The word that will be buzzing through the halls of the Nevada Legislature like a swarm of bees from February until June will be “taxes” — whether to raise them, create new ones or fix the ones we have.
Our lawmakers would do well to heed the advice in a study by the Tax Foundation titled “Simplifying Nevada’s Taxes: A Framework for the Future.”
Commissioned by the Las Vegas Metro Chamber of Commerce, the 80-page report remains neutral on just how much tax revenue the state needs but rather concentrates on reforming the tax system so that it will ensure Nevada is economically competitive and fair.

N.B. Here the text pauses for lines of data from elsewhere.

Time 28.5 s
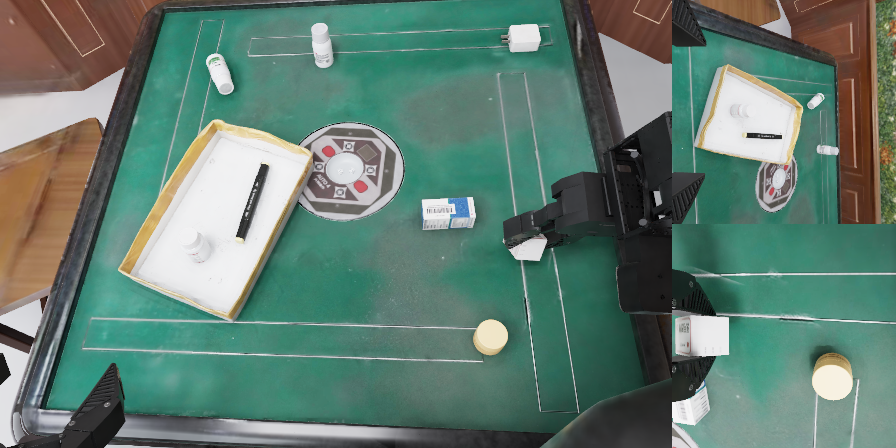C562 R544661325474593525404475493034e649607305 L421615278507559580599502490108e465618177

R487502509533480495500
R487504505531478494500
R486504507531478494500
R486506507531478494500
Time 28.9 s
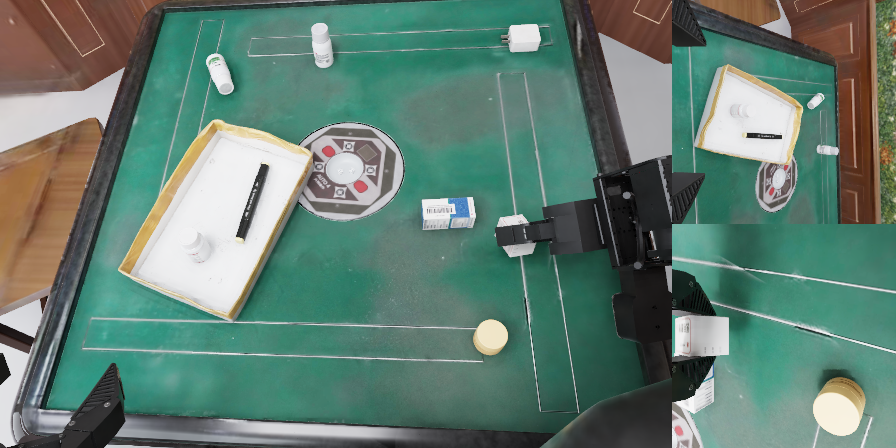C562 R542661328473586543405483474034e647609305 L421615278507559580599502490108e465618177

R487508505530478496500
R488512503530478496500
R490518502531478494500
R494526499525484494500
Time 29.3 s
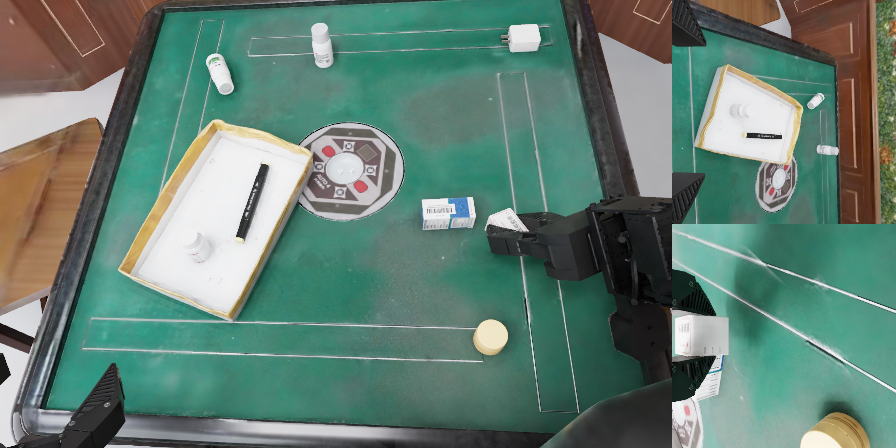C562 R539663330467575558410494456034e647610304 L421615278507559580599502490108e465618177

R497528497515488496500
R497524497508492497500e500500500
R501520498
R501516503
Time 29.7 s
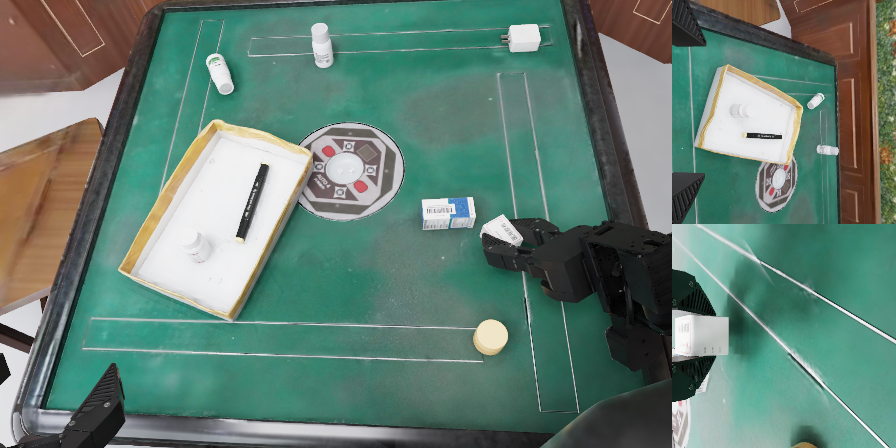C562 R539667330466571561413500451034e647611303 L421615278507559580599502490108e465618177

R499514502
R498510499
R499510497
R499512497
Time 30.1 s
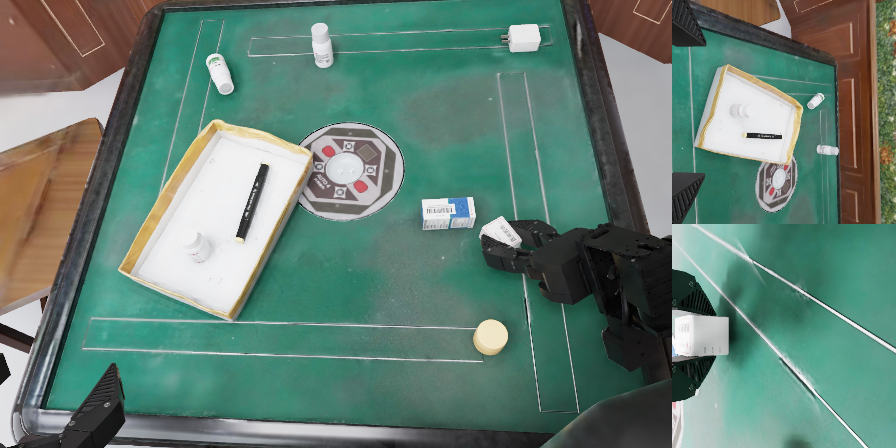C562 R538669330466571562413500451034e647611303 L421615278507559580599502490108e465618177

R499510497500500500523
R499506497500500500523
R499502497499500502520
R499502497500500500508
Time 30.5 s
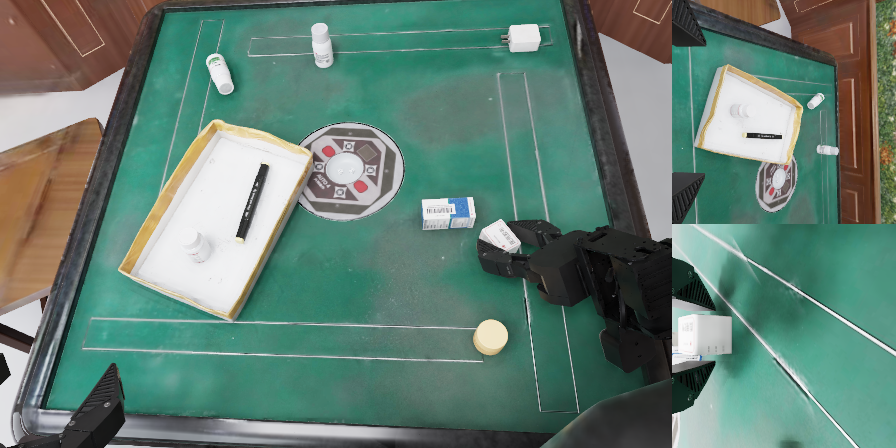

“Nevada should consider fixing what is broken with the current tax system instead of pursuing a brand new tax to layer on top of the narrowly based, complex existing taxes,” the Tax Foundation suggests. “A number of elements of the tax system exist only in Nevada, and those in particular should be scrutinized. Changes should address state revenue volatility, be fair, and reduce carve-outs that plague the system.”
In a criticism that should be no surprise to most Nevadans, the study found the state relies too heavily on volatile tourism taxes and in general the tax structure is narrow, complex and inequitable. Its base should be broadened and rates lowered.
Though a number of Nevada’s panoply of taxes — from insurance taxes to car rental fees to real property transfer taxes — come in for criticism, the two that deserve the closest scrutiny are the ones that pick the pockets of every Nevadan — sales and property, which combined generate more than 65 percent of state and local tax revenue.
One of the main problems with Nevada’s sales tax system is that it has failed to fairly reflect Americans’ changing spending habits over the decades. While in the post-World War II era our personal consumer spending was about 60 percent on goods and 40 percent on services, today’s spending ratio is reversed with only about 35 percent going for goods and the rest on services — which Nevada mostly does not tax.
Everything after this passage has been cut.